The Kulpmont ordinance was challenged in federal court and on 3/27/2008, the federal judge ruled in summary judgment in favor of the borough on all counts, upholding the ordinance. For details, see:

On January 9th, 2007, the Council of Kulpmont Borough -- a small town in northeastern Pennsylvania -- voted unanimously to pass the toughest mercury and dioxin standards in the U.S. This follows on our previous victory getting Pennsylvania's West Reading Borough to unanimously pass a mercury-only version of the ordinance on July 18th, 2006. Both communities faced proposed crematoria.

We wrote the law to require that any crematorium or medical waste incinerator monitor continuously for mercury and dioxins and that all emissions data must be reported real-time to the public via a website. It also sets very strict standards for mercury and dioxin emissions that will result in fines and possible imprisonment if these standards are violated. The Kulpmont Borough version also requires that any facility requiring an air pollution permit be at least 900 feet from a residential property.

On January 21, 2013, Peters Township (Washington County) passed an ordinance requiring continuous monitoring of mercury and dioxins from crematoria, as well as regulating a few other pollutants. See articles on this here and here.

Pennsylvania's Air Pollution Control Act includes a section that was incorporated in state law as 35 P.S. 4012 -- a statute that specifically allows local governments in the state to have stricter air pollution laws than the state or federal clean air laws. We're taking advantage of this to create strong local air pollution laws that create levels of accountability that air polluting corporations will not want to operate under. We hope to see these sorts of laws used in other states, where legally possible.

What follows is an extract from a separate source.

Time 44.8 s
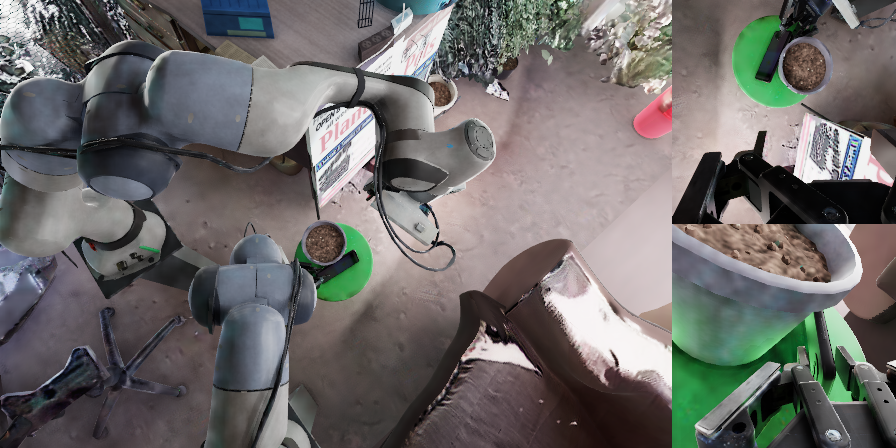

We now plan to use these types of ordinances to protect communities from other types of polluting industries such as coal facilities, ethanol biorefineries and incinerators. We'd like to see mercury and dioxin emissions regulated for landfill gas burners, as they are worse emitters than coal plants and trash incinerators, respectively. For larger industrial facilities like the many coal and ethanol plants planned for our state, we hope to see our more comprehensive version used -- one which covers about 30 pollutants.

Last year (through our public comments, not local laws), we managed to get the Sun Oil refinery in Philadelphia to become the first oil refinery in the U.S. to be required to use Continuous Emissions Monitors (CEMs) for measuring particulate matter emissions.

We're tired of seeing corporations insist that their emissions are somehow "acceptable" or "safe" without even doing the continuous monitoring necessary to know what they're putting into our air. There are now over 30 chemicals that can be monitored on a continuous basis. These continuous emissions monitoring systems are being tested and verified by EPA. See www.ejnet.org/toxics/cems/ for links to resources on this.